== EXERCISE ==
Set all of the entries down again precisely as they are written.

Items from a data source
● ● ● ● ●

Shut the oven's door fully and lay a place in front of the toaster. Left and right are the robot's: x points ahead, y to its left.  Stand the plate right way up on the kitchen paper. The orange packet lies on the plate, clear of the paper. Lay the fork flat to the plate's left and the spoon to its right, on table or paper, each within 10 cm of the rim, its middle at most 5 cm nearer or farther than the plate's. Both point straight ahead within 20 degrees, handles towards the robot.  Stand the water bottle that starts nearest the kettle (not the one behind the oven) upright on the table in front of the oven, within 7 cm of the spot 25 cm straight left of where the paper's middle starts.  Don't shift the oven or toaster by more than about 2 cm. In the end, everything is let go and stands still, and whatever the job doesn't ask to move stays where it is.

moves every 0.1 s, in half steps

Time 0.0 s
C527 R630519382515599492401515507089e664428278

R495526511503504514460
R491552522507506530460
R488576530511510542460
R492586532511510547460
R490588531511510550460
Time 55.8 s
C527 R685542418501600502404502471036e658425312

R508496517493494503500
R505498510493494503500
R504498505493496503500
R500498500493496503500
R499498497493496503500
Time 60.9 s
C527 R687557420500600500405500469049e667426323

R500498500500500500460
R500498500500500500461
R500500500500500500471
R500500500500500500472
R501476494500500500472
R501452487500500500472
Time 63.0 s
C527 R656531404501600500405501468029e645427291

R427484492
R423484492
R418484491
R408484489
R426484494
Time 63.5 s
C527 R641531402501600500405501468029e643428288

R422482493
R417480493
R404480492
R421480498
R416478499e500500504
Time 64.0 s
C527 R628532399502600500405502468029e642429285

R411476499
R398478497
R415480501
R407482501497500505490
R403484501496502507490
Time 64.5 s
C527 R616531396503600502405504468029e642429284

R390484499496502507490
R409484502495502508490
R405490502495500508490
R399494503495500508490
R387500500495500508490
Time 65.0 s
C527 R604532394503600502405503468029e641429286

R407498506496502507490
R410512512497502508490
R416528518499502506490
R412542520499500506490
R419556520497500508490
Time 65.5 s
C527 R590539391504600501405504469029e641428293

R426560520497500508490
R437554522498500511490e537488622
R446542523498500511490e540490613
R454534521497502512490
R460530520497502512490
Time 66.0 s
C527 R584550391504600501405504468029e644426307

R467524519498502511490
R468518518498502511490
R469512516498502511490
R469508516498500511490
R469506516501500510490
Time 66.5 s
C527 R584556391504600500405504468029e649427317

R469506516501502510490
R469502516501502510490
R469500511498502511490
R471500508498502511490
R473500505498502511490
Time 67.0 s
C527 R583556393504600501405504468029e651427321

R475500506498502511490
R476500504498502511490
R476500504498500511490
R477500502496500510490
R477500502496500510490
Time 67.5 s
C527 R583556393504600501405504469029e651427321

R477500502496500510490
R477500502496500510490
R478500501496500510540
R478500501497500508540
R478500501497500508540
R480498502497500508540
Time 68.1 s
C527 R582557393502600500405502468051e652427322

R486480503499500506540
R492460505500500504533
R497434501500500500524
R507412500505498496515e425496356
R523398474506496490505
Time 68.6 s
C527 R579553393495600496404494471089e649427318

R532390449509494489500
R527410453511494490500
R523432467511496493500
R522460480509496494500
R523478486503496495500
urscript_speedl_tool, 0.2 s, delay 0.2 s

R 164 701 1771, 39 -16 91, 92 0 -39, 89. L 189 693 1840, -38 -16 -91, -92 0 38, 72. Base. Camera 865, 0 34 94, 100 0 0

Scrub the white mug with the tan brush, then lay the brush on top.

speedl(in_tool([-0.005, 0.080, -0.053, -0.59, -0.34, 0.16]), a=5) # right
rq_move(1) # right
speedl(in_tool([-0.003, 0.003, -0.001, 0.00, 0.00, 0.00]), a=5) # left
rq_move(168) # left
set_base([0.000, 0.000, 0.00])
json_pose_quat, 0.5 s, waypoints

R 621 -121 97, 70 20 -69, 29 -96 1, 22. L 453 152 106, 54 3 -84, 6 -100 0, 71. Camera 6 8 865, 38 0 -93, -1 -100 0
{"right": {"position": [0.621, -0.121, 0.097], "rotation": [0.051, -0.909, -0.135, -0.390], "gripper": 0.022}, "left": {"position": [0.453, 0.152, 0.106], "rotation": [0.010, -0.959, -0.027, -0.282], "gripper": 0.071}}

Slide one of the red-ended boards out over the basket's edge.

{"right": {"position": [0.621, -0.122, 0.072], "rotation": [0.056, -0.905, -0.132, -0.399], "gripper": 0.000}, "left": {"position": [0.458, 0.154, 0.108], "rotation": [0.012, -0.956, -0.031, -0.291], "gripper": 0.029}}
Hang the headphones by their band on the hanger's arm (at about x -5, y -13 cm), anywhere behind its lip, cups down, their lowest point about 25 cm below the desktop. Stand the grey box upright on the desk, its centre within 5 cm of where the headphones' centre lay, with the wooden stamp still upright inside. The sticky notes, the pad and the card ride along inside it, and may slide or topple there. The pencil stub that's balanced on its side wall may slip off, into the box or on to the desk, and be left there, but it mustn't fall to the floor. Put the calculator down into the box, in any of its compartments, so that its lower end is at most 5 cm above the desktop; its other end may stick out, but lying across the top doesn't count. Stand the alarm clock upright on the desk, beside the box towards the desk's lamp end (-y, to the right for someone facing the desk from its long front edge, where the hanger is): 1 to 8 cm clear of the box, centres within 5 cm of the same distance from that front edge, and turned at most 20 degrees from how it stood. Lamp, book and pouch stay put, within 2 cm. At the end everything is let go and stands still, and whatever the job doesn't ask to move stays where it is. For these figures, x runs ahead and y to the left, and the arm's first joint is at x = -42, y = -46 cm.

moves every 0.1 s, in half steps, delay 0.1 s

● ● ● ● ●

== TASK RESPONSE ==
Shut the oven's door fully and lay a place in front of the toaster. Left and right are the robot's: x points ahead, y to its left.  Stand the plate right way up on the kitchen paper. The orange packet lies on the plate, clear of the paper. Lay the fork flat to the plate's left and the spoon to its right, on table or paper, each within 10 cm of the rim, its middle at most 5 cm nearer or farther than the plate's. Both point straight ahead within 20 degrees, handles towards the robot.  Stand the water bottle that starts nearest the kettle (not the one behind the oven) upright on the table in front of the oven, within 7 cm of the spot 25 cm straight left of where the paper's middle starts.  Don't shift the oven or toaster by more than about 2 cm. In the end, everything is let go and stands still, and whatever the job doesn't ask to move stays where it is.

moves every 0.1 s, in half steps

Time 0.0 s
C527 R630519382515599492401515507089e664428278

R495526511503504514460
R491552522507506530460
R488576530511510542460
R492586532511510547460
R490588531511510550460
Time 55.8 s
C527 R685542418501600502404502471036e658425312

R508496517493494503500
R505498510493494503500
R504498505493496503500
R500498500493496503500
R499498497493496503500
Time 60.9 s
C527 R687557420500600500405500469049e667426323

R500498500500500500460
R500498500500500500461
R500500500500500500471
R500500500500500500472
R501476494500500500472
R501452487500500500472
Time 63.0 s
C527 R656531404501600500405501468029e645427291

R427484492
R423484492
R418484491
R408484489
R426484494
Time 63.5 s
C527 R641531402501600500405501468029e643428288

R422482493
R417480493
R404480492
R421480498
R416478499e500500504
Time 64.0 s
C527 R628532399502600500405502468029e642429285

R411476499
R398478497
R415480501
R407482501497500505490
R403484501496502507490
Time 64.5 s
C527 R616531396503600502405504468029e642429284

R390484499496502507490
R409484502495502508490
R405490502495500508490
R399494503495500508490
R387500500495500508490
Time 65.0 s
C527 R604532394503600502405503468029e641429286

R407498506496502507490
R410512512497502508490
R416528518499502506490
R412542520499500506490
R419556520497500508490
Time 65.5 s
C527 R590539391504600501405504469029e641428293

R426560520497500508490
R437554522498500511490e537488622
R446542523498500511490e540490613
R454534521497502512490
R460530520497502512490
Time 66.0 s
C527 R584550391504600501405504468029e644426307

R467524519498502511490
R468518518498502511490
R469512516498502511490
R469508516498500511490
R469506516501500510490
Time 66.5 s
C527 R584556391504600500405504468029e649427317

R469506516501502510490
R469502516501502510490
R469500511498502511490
R471500508498502511490
R473500505498502511490
Time 67.0 s
C527 R583556393504600501405504468029e651427321

R475500506498502511490
R476500504498502511490
R476500504498500511490
R477500502496500510490
R477500502496500510490
Time 67.5 s
C527 R583556393504600501405504469029e651427321

R477500502496500510490
R477500502496500510490
R478500501496500510540
R478500501497500508540
R478500501497500508540
R480498502497500508540
Time 68.1 s
C527 R582557393502600500405502468051e652427322

R486480503499500506540
R492460505500500504533
R497434501500500500524
R507412500505498496515e425496356
R523398474506496490505
Time 68.6 s
C527 R579553393495600496404494471089e649427318

R532390449509494489500
R527410453511494490500
R523432467511496493500
R522460480509496494500
R523478486503496495500
urscript_speedl_tool, 0.2 s, delay 0.2 s

R 164 701 1771, 39 -16 91, 92 0 -39, 89. L 189 693 1840, -38 -16 -91, -92 0 38, 72. Base. Camera 865, 0 34 94, 100 0 0

Scrub the white mug with the tan brush, then lay the brush on top.

speedl(in_tool([-0.005, 0.080, -0.053, -0.59, -0.34, 0.16]), a=5) # right
rq_move(1) # right
speedl(in_tool([-0.003, 0.003, -0.001, 0.00, 0.00, 0.00]), a=5) # left
rq_move(168) # left
set_base([0.000, 0.000, 0.00])
json_pose_quat, 0.5 s, waypoints

R 621 -121 97, 70 20 -69, 29 -96 1, 22. L 453 152 106, 54 3 -84, 6 -100 0, 71. Camera 6 8 865, 38 0 -93, -1 -100 0
{"right": {"position": [0.621, -0.121, 0.097], "rotation": [0.051, -0.909, -0.135, -0.390], "gripper": 0.022}, "left": {"position": [0.453, 0.152, 0.106], "rotation": [0.010, -0.959, -0.027, -0.282], "gripper": 0.071}}

Slide one of the red-ended boards out over the basket's edge.

{"right": {"position": [0.621, -0.122, 0.072], "rotation": [0.056, -0.905, -0.132, -0.399], "gripper": 0.000}, "left": {"position": [0.458, 0.154, 0.108], "rotation": [0.012, -0.956, -0.031, -0.291], "gripper": 0.029}}
Hang the headphones by their band on the hanger's arm (at about x -5, y -13 cm), anywhere behind its lip, cups down, their lowest point about 25 cm below the desktop. Stand the grey box upright on the desk, its centre within 5 cm of where the headphones' centre lay, with the wooden stamp still upright inside. The sticky notes, the pad and the card ride along inside it, and may slide or topple there. The pencil stub that's balanced on its side wall may slip off, into the box or on to the desk, and be left there, but it mustn't fall to the floor. Put the calculator down into the box, in any of its compartments, so that its lower end is at most 5 cm above the desktop; its other end may stick out, but lying across the top doesn't count. Stand the alarm clock upright on the desk, beside the box towards the desk's lamp end (-y, to the right for someone facing the desk from its long front edge, where the hanger is): 1 to 8 cm clear of the box, centres within 5 cm of the same distance from that front edge, and turned at most 20 degrees from how it stood. Lamp, book and pouch stay put, within 2 cm. At the end everything is let go and stands still, and whatever the job doesn't ask to move stays where it is. For these figures, x runs ahead and y to the left, and the arm's first joint is at x = -42, y = -46 cm.

moves every 0.1 s, in half steps, delay 0.1 s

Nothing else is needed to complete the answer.